Differential Diagnosis for the 5-year-old Girl with a Rash
- Single most likely diagnosis
- Scabies: The presence of multiple pruritic lesions in a linear pattern with central hemorrhagic puncta, along with similar lesions in a close contact (the cousin), strongly suggests scabies. The linear pattern is consistent with the burrows caused by the scabies mite.
- Other Likely diagnoses
- Insect bites (e.g., bed bugs, fleas): The arrangement of lesions in a linear pattern could also be seen with insect bites, especially if the insects are feeding in a specific area. The presence of webs in the home might suggest an infestation, but this is more likely to be unrelated to the rash.
- Contact dermatitis: This could be considered if the patient or her cousin came into contact with an allergen or irritant that caused a reaction, leading to the development of erythematous papules. However, the linear pattern and central hemorrhagic puncta are less typical for contact dermatitis.
- Do Not Miss (ddxs that may not be likely, but would be deadly if missed.)
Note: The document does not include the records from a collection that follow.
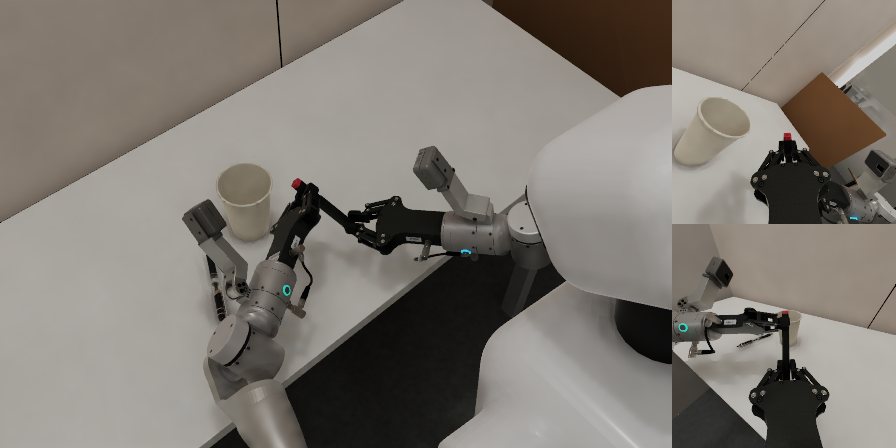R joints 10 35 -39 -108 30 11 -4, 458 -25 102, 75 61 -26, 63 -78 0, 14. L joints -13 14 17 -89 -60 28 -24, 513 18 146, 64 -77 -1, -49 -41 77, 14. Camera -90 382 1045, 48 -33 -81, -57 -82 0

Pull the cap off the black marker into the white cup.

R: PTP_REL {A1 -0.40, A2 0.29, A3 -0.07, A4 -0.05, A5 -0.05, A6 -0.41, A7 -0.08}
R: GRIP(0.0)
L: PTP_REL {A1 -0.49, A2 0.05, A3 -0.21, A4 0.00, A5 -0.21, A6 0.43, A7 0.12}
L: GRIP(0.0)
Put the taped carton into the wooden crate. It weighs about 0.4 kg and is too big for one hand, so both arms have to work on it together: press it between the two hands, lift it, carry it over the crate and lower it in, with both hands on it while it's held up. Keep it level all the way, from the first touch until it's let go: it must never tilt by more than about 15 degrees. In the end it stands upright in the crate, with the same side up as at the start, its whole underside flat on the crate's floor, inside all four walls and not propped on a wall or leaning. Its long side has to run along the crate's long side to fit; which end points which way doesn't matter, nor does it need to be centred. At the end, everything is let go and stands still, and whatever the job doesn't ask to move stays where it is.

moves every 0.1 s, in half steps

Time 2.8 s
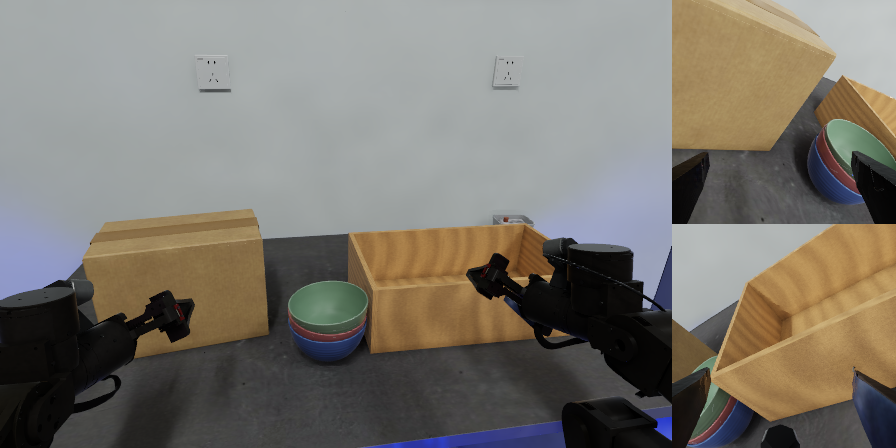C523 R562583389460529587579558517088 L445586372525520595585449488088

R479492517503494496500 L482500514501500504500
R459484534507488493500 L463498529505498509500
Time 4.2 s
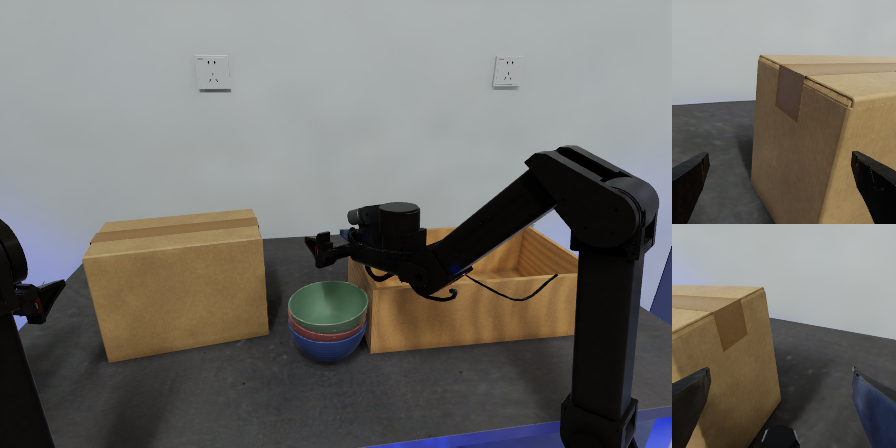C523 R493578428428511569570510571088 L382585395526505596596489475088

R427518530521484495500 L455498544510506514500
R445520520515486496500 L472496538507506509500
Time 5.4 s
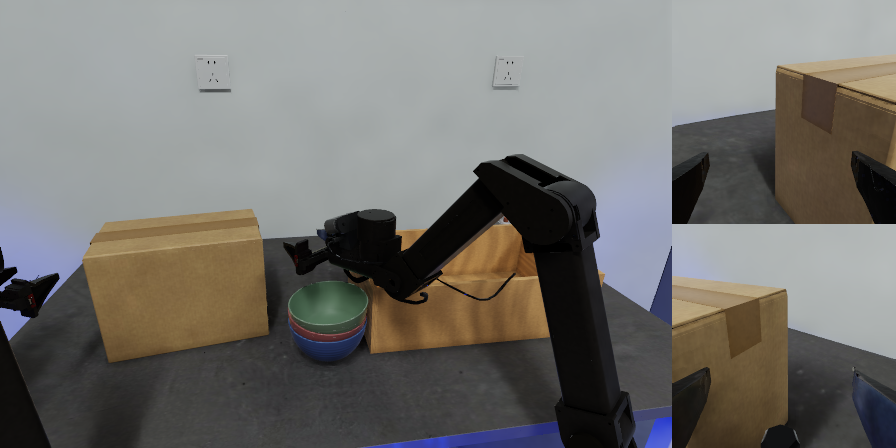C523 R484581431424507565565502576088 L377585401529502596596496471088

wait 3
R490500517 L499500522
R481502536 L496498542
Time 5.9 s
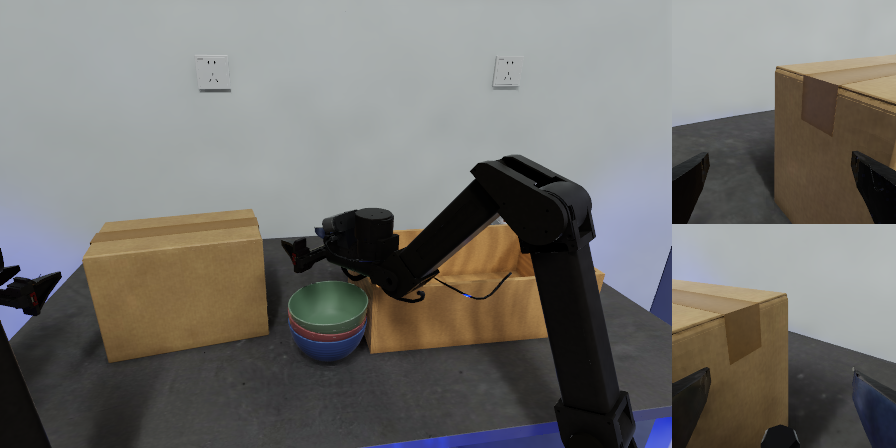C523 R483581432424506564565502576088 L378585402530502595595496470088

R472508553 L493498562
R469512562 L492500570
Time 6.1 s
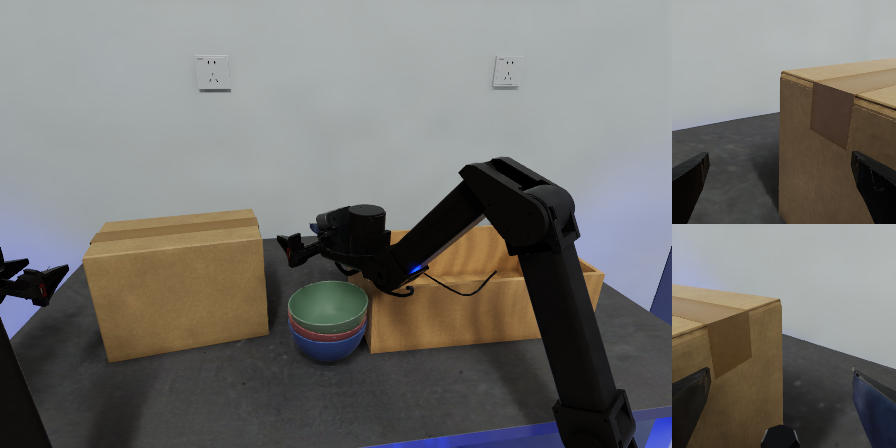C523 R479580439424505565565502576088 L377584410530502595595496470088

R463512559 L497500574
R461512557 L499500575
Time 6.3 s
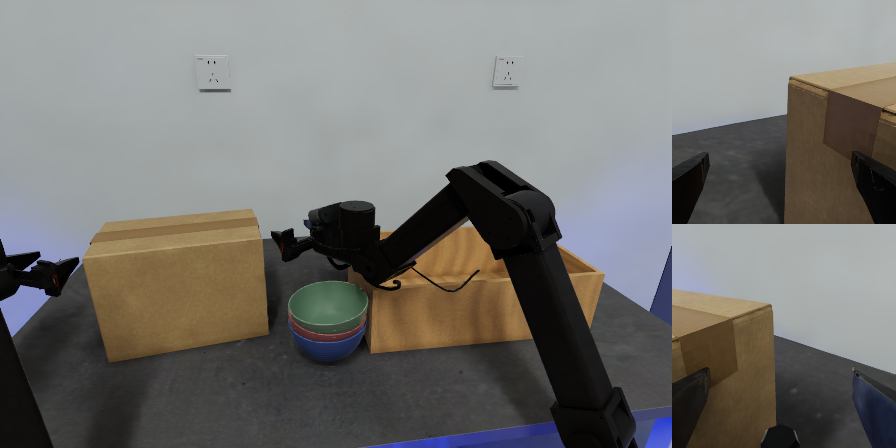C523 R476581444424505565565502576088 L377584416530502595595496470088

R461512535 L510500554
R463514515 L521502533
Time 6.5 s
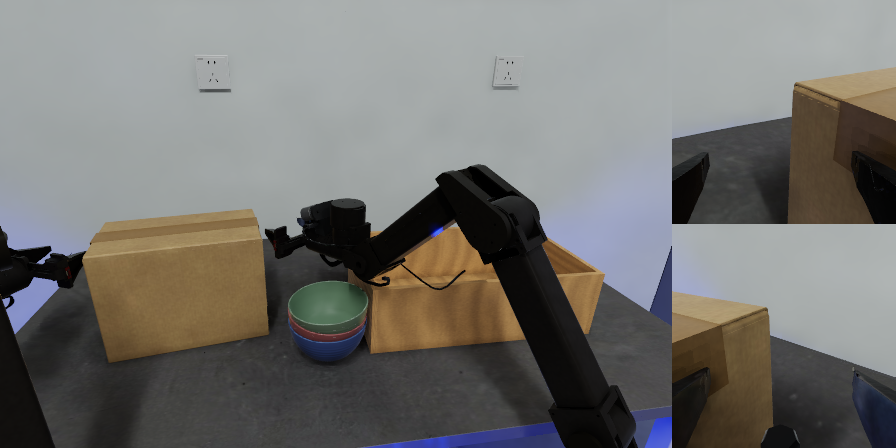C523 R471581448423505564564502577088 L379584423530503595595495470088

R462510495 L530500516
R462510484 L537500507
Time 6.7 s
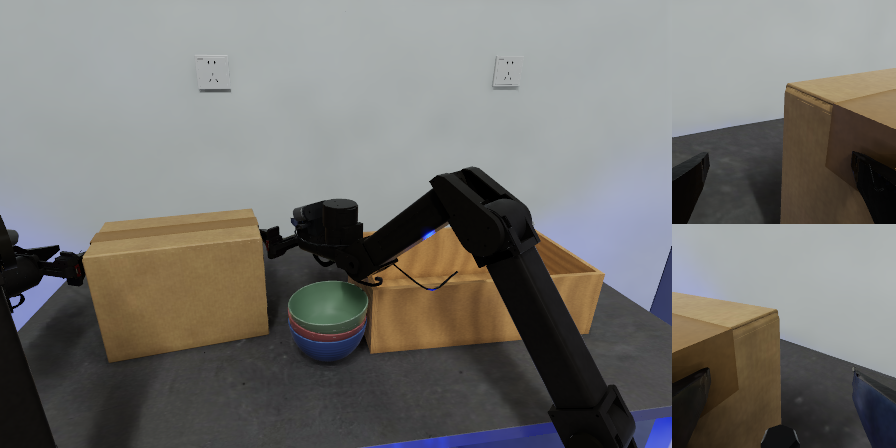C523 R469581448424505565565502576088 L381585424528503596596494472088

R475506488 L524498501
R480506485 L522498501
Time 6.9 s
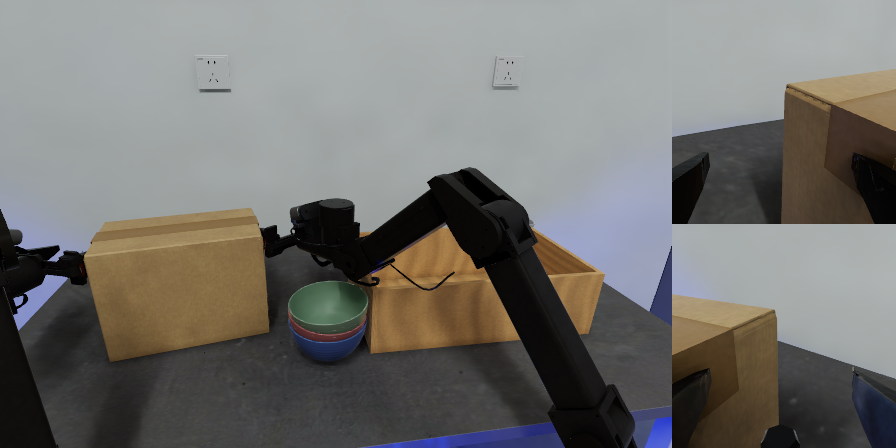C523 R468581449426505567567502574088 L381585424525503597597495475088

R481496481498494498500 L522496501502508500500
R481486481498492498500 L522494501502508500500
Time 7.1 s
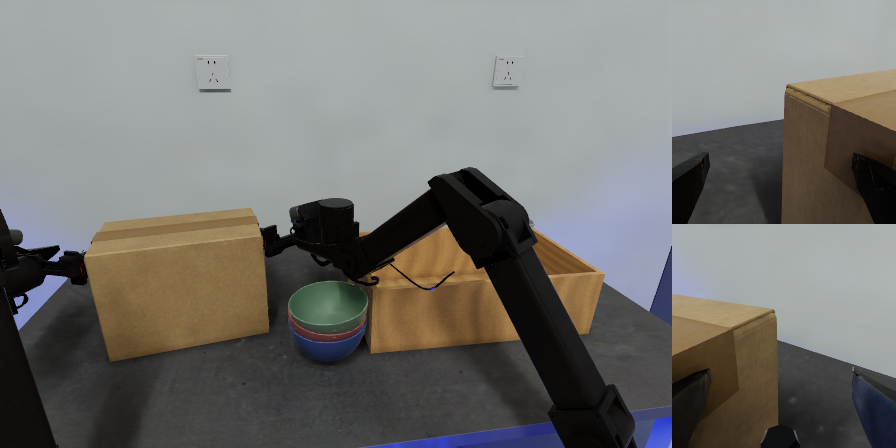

- Tick-borne illnesses (e.g., Lyme disease): Although less likely given the description of the rash and the context, tick-borne illnesses can present with a rash and must be considered, especially if the patient has been in areas where ticks are common. The rash of Lyme disease (erythema migrans) can sometimes appear as multiple smaller lesions, but it typically starts as a single expanding lesion.
- Rare diagnoses
- Delusory parasitosis: This is a psychiatric condition where the patient believes they are infested with parasites, which could lead to scratching and secondary skin lesions. However, the presence of similar lesions in a contact and the specific characteristics of the rash make this less likely.
- Other ectoparasitic infestations (e.g., lice, mites other than scabies): While possible, these are less common and would not typically present with the exact pattern and characteristics described in the scenario.